Article Courtesy of The
Miami Herald
By David J. Neal
Published September 6, 2018
In a Monday morning email to The Miami Herald, John
Admire, the attorney for Gertrude Weiner’s estate personal
representative, said “Last month, Rene Garcia paid the estate $150,000
to cover what was not paid to the IRS and other costs of collection.”

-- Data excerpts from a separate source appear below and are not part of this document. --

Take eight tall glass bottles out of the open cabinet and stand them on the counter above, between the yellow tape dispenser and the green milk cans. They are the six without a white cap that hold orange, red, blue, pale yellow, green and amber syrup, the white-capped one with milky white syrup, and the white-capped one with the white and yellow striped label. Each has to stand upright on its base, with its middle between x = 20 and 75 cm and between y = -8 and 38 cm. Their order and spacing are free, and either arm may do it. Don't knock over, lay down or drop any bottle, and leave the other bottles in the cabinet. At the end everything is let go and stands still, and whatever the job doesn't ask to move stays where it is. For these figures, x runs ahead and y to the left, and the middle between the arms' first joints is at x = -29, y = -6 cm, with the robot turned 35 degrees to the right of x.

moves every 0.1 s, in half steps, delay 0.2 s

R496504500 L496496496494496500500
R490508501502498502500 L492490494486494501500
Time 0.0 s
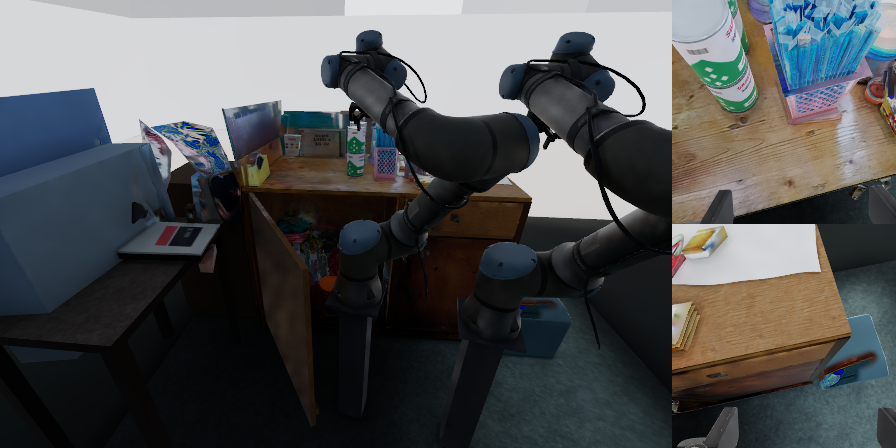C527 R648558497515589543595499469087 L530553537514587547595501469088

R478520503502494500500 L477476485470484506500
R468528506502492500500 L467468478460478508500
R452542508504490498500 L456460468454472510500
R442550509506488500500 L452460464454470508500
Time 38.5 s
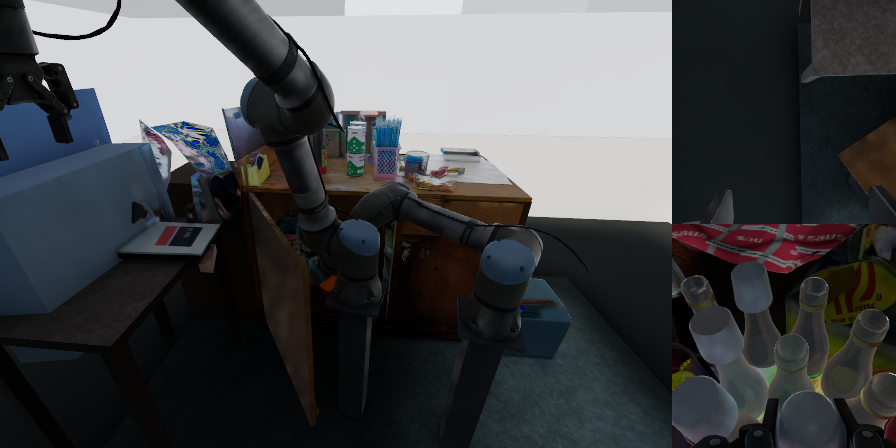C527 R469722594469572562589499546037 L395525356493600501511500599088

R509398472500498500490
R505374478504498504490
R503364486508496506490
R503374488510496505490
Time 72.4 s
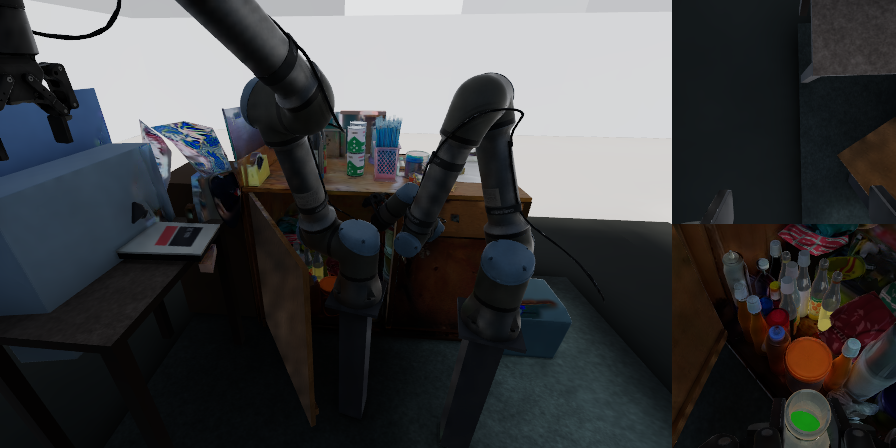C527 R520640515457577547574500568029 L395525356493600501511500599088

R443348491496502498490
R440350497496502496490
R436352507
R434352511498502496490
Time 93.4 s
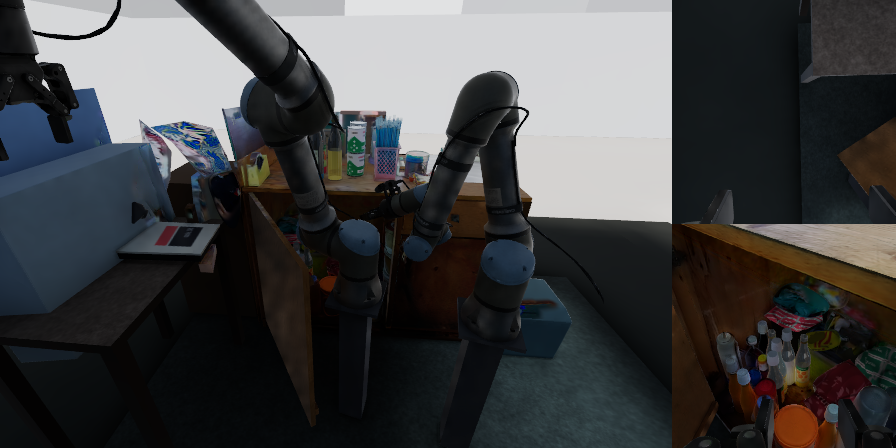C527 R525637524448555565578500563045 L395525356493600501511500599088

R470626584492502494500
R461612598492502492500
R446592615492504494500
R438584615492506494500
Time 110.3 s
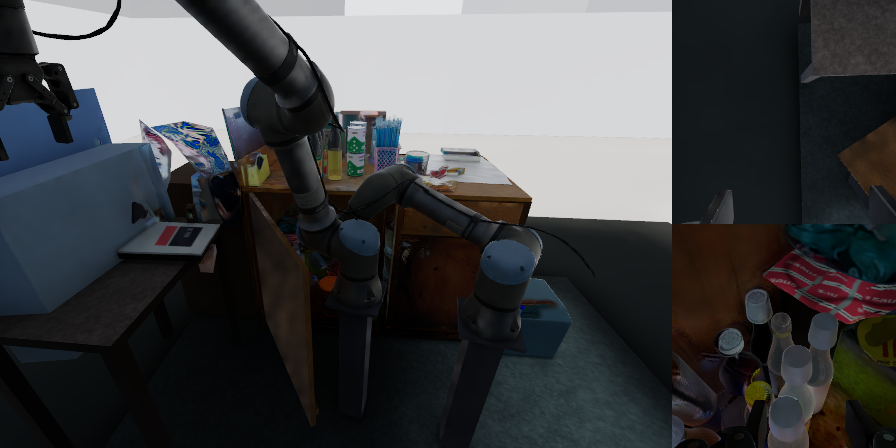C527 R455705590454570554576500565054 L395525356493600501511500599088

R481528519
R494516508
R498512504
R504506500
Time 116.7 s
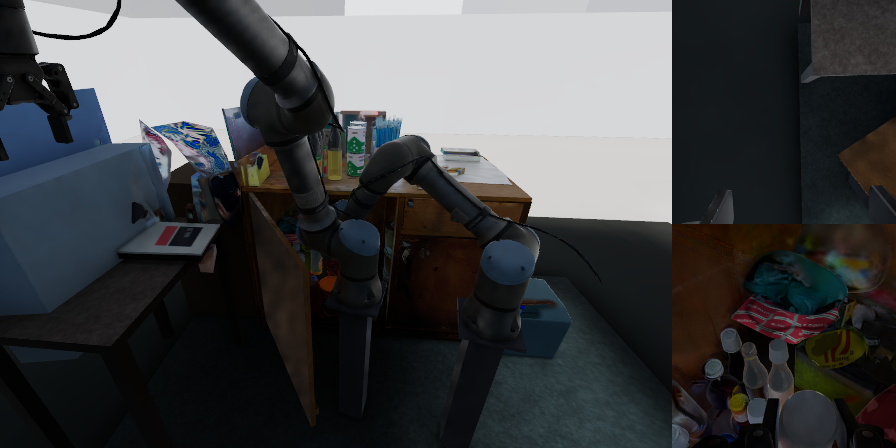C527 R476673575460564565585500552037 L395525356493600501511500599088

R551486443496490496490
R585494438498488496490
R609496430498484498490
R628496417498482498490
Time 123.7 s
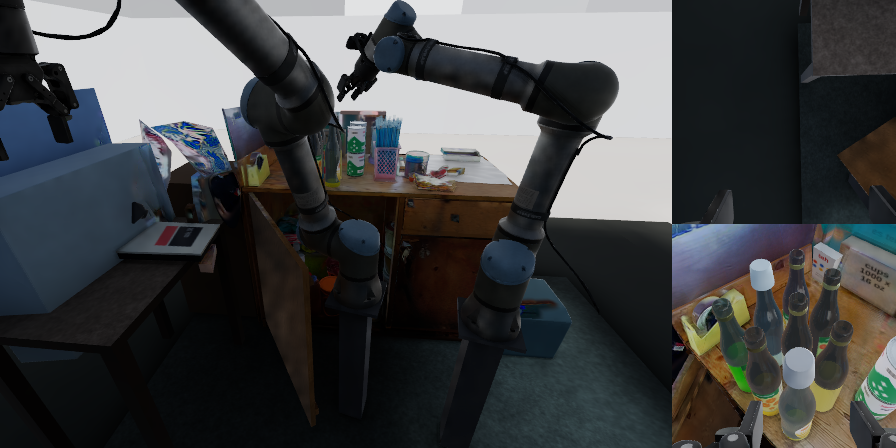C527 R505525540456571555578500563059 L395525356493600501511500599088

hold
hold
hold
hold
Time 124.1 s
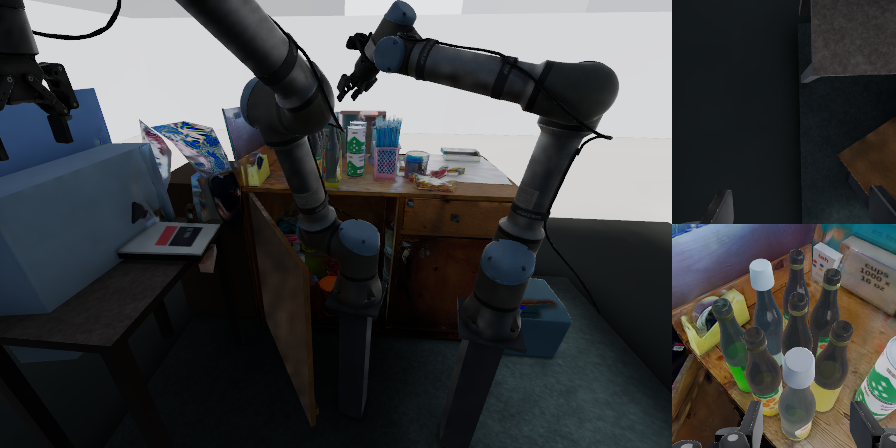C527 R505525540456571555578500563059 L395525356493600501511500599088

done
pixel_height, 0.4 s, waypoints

As the closing agent on the sale of a dead woman’s condominium, South
Miami lawyer Rene Julian Garcia received $367,073 into his trust
account. But when her estate and the Florida Bar began asking about
$148,000 in bounced checks to the IRS on the woman’s behalf, Garcia came
up with excuses and stalling worthy of an irresponsible teenager:
Bank mistake. My mistake — issued the checks from the wrong account. The
checks aren’t in the mail; they were delivered. Personal banker at Chase
is out this week. Can’t access the trust account online on the cellphone
from Uruguay. Grandmother died two weeks after suffering a stroke on
Mother’s Day.
The state Supreme Court ended Garcia’s excuses with a suspension
followed by disbarment last month.
Garcia already had been found in contempt for not providing all the
documentation Florida Bar investigators requested. By the time the
referee’s report was issued in April, Garcia had stopped participating
in the disciplinary process.
In addition to disbarring Garcia, the court entered a judgment of
$7,503.46 in the Florida Bar’s favor against Garcia and ordered
$148,034.67 of restitution to Gertrude Weiner’s estate.

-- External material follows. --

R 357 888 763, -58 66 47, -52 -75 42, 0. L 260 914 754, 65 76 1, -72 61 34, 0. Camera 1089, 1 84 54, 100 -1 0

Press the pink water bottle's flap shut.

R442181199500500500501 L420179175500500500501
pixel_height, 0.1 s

Weiner died in May 2016 and her condominium was sold Jan. 31, 2017.
According to the petition for emergency suspension, Garcia received
$367,073 into trust account No. 0291. He quickly moved that money into
trust account No. 8770.
Garcia was supposed to send the Internal Revenue Service three checks
worth $144,212.99 to cover Weiner’s tax debt from 2012, 2013 and 2015.
He sent Feb. 1, 2017, letters to the IRS and Weiner estate personal
representative Steven Brown that he’d sent those checks.

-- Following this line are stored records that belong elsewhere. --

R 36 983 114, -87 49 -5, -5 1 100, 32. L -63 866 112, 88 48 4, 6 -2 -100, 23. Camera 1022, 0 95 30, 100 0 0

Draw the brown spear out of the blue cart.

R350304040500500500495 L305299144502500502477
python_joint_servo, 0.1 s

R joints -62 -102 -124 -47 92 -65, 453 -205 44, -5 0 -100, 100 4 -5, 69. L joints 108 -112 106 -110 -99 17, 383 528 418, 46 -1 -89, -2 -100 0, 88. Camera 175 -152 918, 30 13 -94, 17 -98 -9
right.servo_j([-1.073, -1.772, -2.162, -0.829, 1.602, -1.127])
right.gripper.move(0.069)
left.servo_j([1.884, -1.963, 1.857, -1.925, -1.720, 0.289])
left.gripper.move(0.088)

Come May, Brown told Garcia the IRS didn’t have the checks. In June,
after telling Brown he’d deal with it after the funeral arrangements for
his dead grandmother, Garcia told him replacement checks were issued in
April 2017 and sent to the IRS with a U.S. Postal Service tracking
number.
“Mr. Brown was able to confirm that a 6 delivery with that tracking
number had been received by the IRS, but still no payments had been
processed regarding the Weiner Estate,” the referee’s report said. “In
reviewing the tracking receipt, the Bar’s Auditor was able to ascertain
that Respondent had provided that same tracking receipt in his response
to an unrelated Bar grievance filed with the Bar in April, 2017.”
Chase Bank informed the Bar that a check to the IRS for $44,254.91 on
account No. 8770 had bounced on June 23 and June 28. Garcia said that
was a Chase mistake as he had put a stop payment on the check. He told
the Bar he put the stop payment on it because he realized he’d
transferred the money to another trust account at Chase.
Brown got notice from the IRS that the $44,254.91 check was returned for
insufficient funds and a stop payment was issued on the $103,779.76
check. He told Garcia via June 5, 2017, e-mail that the IRS was “sending
threatening letters.”
Brown filed a Bar complaint against Garcia in August 2017. The Bar
already had one complaint working against Garcia after his response to
the bounced check.
An examination of the episode by Cassandra Ferrer, a CPA employed as the
Florida Bar’s Miami Branch auditor, found as of Sept. 29, 2017, Garcia’s
four trust accounts should have had, at bare minimum, Weiner’s tax
money, $148,034.67.
Total in Garcia’s trust accounts: $26.65.
“In my professional opinion, based on my preliminary review of the
documents and information received from Complainant, Respondent and the
financial institutions, Respondent has misappropriated the Estate’s
funds,” Ferrer wrote in an affidavit.